Responding to a different post, a commenter asked, “I just have a question? Is there a reason that all of the properties are painted black? Just curious.”

The company’s reply: “It’s classified.”

Reached by phone, a StarPoint representative named Rianne didn’t want to talk about work being done on the properties without the proper permits. “I would not answer that question, honestly,” she said. She did agree to pass a phone number along to ownership, but no one called back. In a subsequent call, someone who answered the phone said Van Barker wasn’t available.

The StarPoint website and Facebook page stresses the company’s openness to Section 8, suggesting those are renters they’re targeting. 

“Are they just trying to do as cheap as possible rehabs and then get Section 8 tenants in there, who have minimal choices?” says Fernandez. “The payout is decent. I don’t have any way to prove that, but it wouldn’t be the first time people have done something like that.”

Keys points out that Section 8 housing, which is federally funded but administered at the local level, has tended to remain steady even amid turbulent economic times, offering a kind of financial insulation that market-rate rents don’t.

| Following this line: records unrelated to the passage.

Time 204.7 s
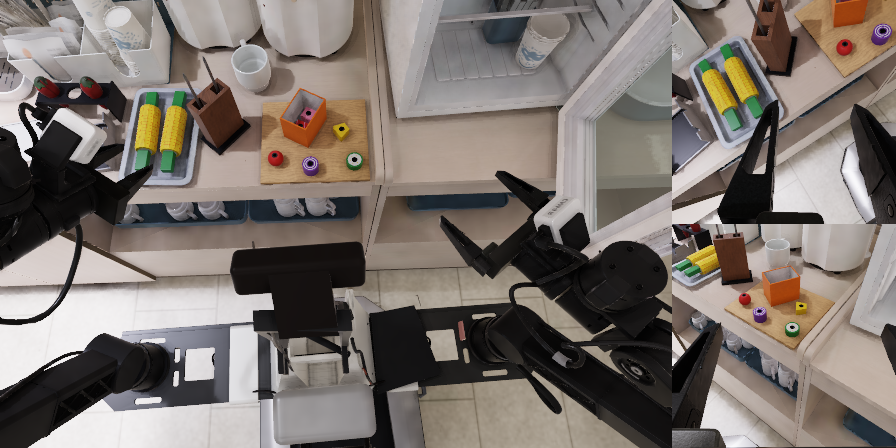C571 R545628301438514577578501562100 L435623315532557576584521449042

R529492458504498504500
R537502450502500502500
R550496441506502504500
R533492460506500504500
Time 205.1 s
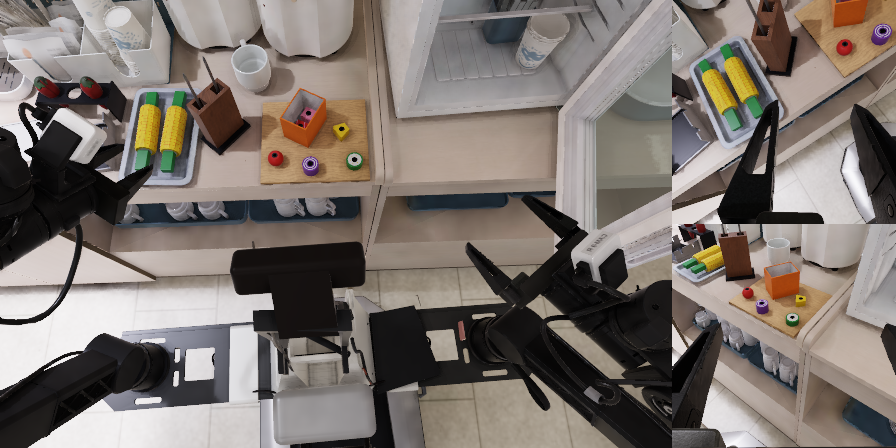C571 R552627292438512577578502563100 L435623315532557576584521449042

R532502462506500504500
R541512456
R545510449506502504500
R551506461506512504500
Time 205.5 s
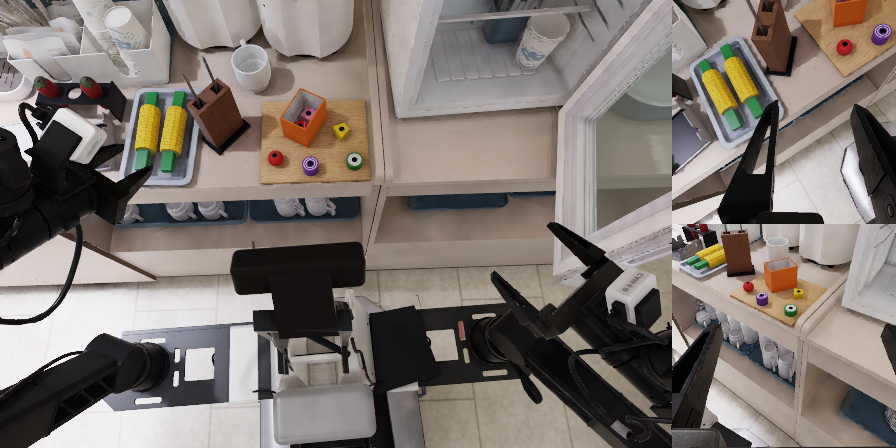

There is a playbook run by a certain type of developer and landlord centered on Section 8. The value of the rental vouchers given to recipients is pegged to the rent for the region, even though that varies wildly from one neighborhood to the next. In more rundown areas, then, the Section 8 money is likely to be higher than fair-market rents. As a bonus (from the property owner’s point of view), the sort of people renting with Section 8 assistance are often the least able to pack up and move when conditions in their rental deteriorate or they become disillusioned with their landlord. 

The StarPoint Facebook page boasts of rehabbing rundown houses in areas that it claims no other developers will. “When we first went to St. Louis, an agent told us the ZIP codes we shouldn’t buy in,” reads one post. “We said, ‘Okay, let’s look in those ZIP codes.’”

It’s true that many Lighthouse properties were in rough shape when they purchased them. Their appraised value was rarely more than $25,000. The house on Dodier Street, for instance, had its windows broken out, its door boarded up. But there was nothing to indicate its bones weren’t solid. 

The company’s work has made an already difficult scope of work even more complicated.

“Painting those buildings like that is damaging to the brick work, to the masonry, and will shorten the lifespan of the buildings,” says Weil, of the landmarks association. “It’s very difficult to reverse that without damaging the brick.”

If someone now were to come along and do a proper rehab, Fernandez says, it would be even harder because all the Lighthouse work would have to be undone. 

“I would much rather have them never have touched it,” he says. “Before they bought it there was a lot wrong. But since they touched it, can you trust anything they did?”